I decided to digitally visualize the full novel as well as two individual chapters in greater detail. I outlined the following steps for creating my graphs:
- Automatically generate a graph of gossip in the entire novel in which each character speaks to the next character who speaks, using the XML markup from Austen Said to identify speakers and listeners.
- Automatically generate a graph of each of the individual chapters of focus using the same method as in step 1.
- Automatically generate a graph of gossip in the entire novel in which each character speaks about any character they name in their dialogue. For example, if Emma mentions Mrs. Weston in her dialogue, I draw an edge from Emma to Mrs. Weston.
- Replicate step 3 for each individual chapter of focus.
- Manually create the graphs generated in step 2.
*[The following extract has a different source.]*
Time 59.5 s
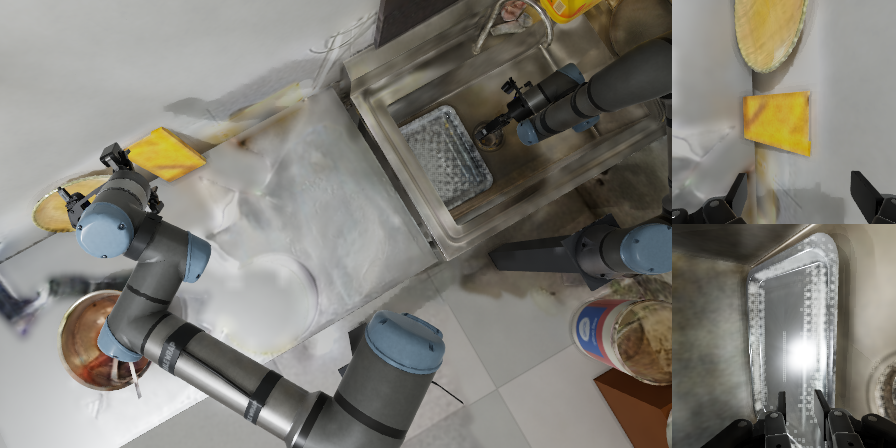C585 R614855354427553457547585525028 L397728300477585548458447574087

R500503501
- Manually create the graphs generated in step 4.
- Add gender.
The first step of the project was to perform an initial analysis of the data for the whole novel. This initial phase identified the speaker of each passage using the “who” attribute of the markup. The next passage’s “who” attribute became the recipient of each passage. This step ignores the narrator and characters speaking as each other, and it excludes any additional information, such as gender or social class. This version of the graph is inherently flawed, as it makes a whole set of assumptions about the text, like the idea that each character is addressing the next character who speaks. However, it provides a basic starting point from which to proceed. As this step was almost entirely automated, I performed it first on the novel as a whole, and then on the individual chapters.
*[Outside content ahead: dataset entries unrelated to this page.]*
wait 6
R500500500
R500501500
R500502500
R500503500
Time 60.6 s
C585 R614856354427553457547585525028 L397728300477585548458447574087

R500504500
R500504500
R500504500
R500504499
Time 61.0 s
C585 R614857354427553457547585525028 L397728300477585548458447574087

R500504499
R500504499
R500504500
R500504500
In order to accomplish this, my advisor, Professor Crystal Hall, provided me with a piece of code in R that identifies the tagged speaker of each passage and uses the following speaker as the recipient of that passage. I ran this code using XML markup of the text and uploaded the spreadsheet into Gephi. Then, I identified the characters I did not want to include in the graph. These included the narrator, the narrator speaking as a character (indicative of free indirect discourse), and characters speaking as each other. I wanted to see gossip as it occurs between characters, so though we might consider the narrator as a gossip in this novel, I eliminated her from the graph. Additionally, I didn’t want “Emma as Knightley” to appear as a separate character in the graph, so deleted these unnecessary nodes. Then, I rearranged the nodes in order to see them all individually.
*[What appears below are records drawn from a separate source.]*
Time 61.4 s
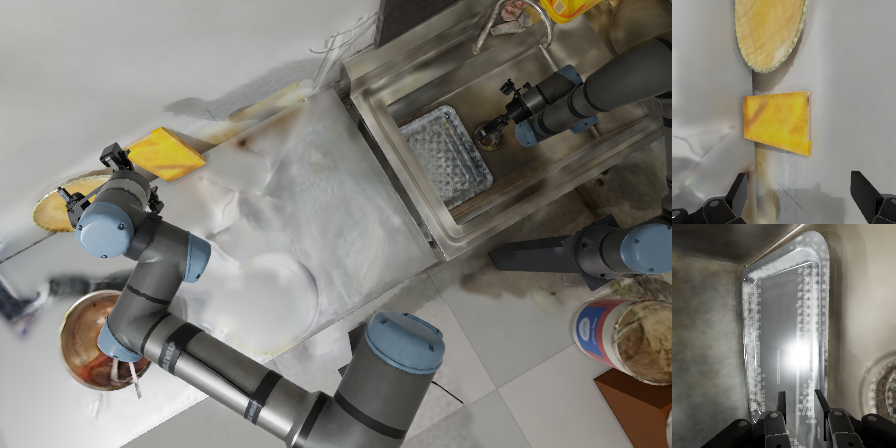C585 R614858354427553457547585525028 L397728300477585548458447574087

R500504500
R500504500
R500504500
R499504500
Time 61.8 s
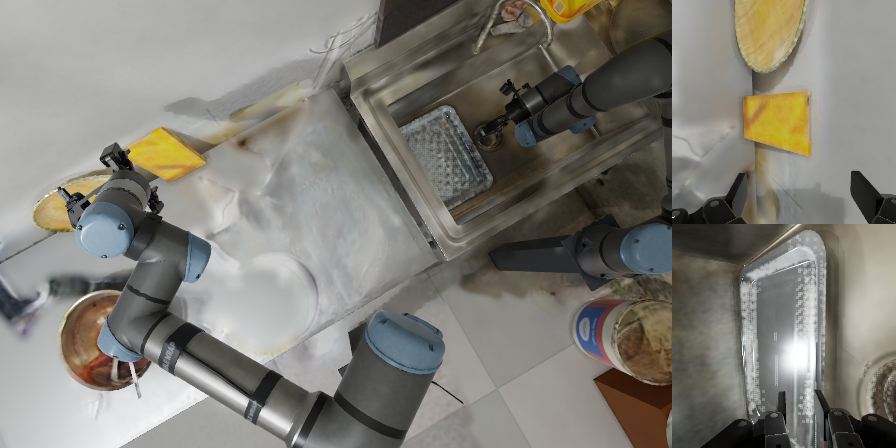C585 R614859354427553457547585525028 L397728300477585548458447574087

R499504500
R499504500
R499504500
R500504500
The next step was to create a graph that shows characters talking about one another. Again, Professor Crystal Hall provided me with an R script that searches for a list of character names and creates edges from the character speaking to those they speak about. This script also accounted for time, considering one chapter as a unit of time. I then developed the list of character names, making sure to include variations like “Jane,” “Miss Fairfax,” and “Jane Fairfax.” In Gephi, I then combined nodes that were different names for the same character. I performed this analysis on both the whole novel and each individual chapter. I then performed each of the steps above manually for the individual chapters, manually creating my own Excel spreadsheet of my interpretations of the chapters. Finally, I retroactively added gender as an attribute to all of my graphs so that I could color the nodes accordingly.